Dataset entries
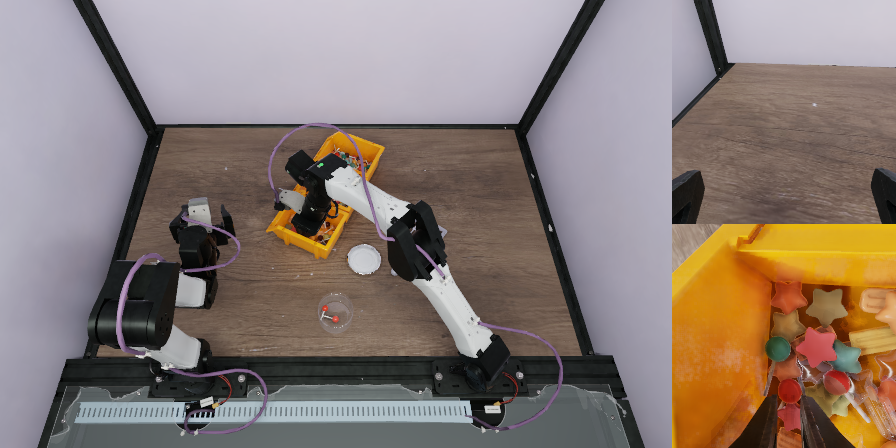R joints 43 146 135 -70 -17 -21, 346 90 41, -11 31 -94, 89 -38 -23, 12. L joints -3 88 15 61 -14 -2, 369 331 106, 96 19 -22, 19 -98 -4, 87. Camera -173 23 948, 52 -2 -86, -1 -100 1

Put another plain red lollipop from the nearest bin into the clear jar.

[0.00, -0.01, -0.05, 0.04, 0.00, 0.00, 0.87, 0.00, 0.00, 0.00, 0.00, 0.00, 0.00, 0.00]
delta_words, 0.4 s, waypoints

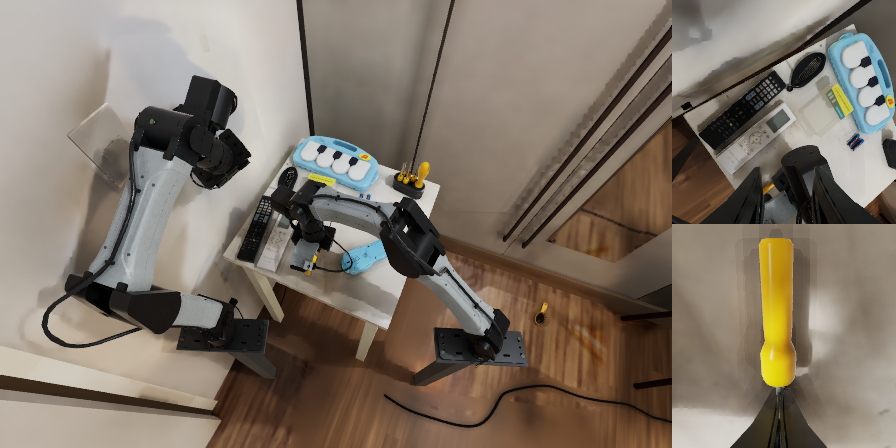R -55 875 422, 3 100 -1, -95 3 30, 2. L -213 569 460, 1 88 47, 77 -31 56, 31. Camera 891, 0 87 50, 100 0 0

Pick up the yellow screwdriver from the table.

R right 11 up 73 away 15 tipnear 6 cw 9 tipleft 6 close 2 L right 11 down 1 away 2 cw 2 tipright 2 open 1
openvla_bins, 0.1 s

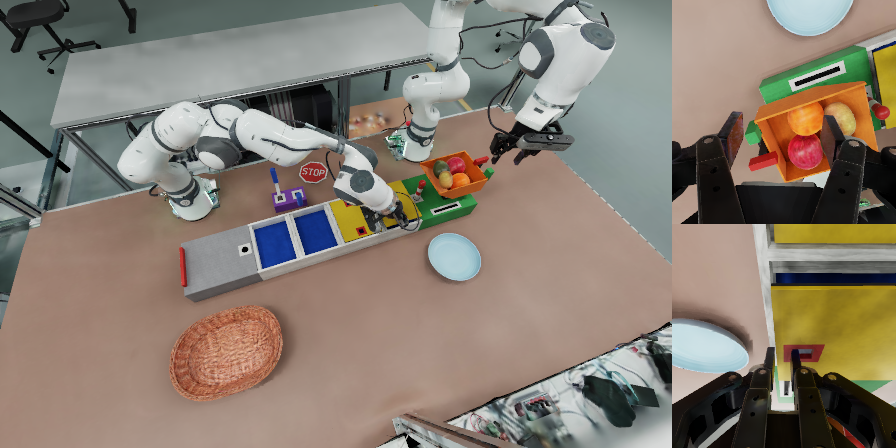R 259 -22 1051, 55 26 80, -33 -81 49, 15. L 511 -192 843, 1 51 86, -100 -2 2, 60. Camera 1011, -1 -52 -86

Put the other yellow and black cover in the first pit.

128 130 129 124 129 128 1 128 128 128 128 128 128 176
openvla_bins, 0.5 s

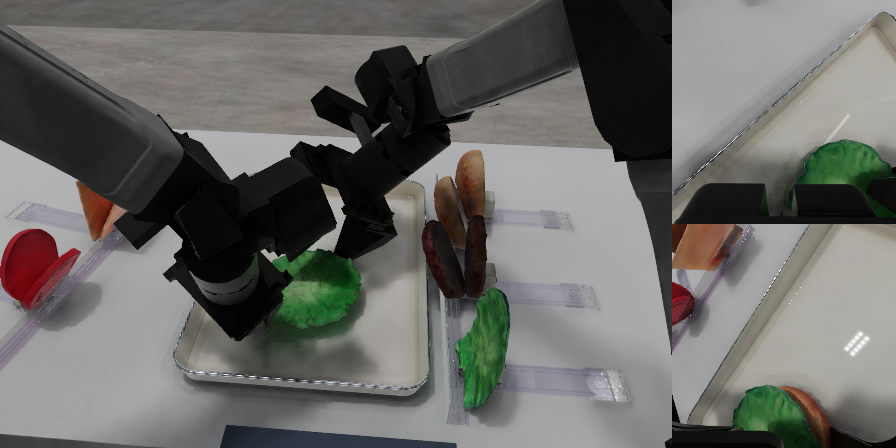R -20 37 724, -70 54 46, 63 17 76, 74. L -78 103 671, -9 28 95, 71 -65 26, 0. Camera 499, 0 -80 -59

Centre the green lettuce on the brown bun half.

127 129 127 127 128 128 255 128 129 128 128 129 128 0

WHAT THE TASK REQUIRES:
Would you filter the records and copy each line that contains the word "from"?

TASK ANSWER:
Put another plain red lollipop from the nearest bin into the clear jar.
Pick up the yellow screwdriver from the table.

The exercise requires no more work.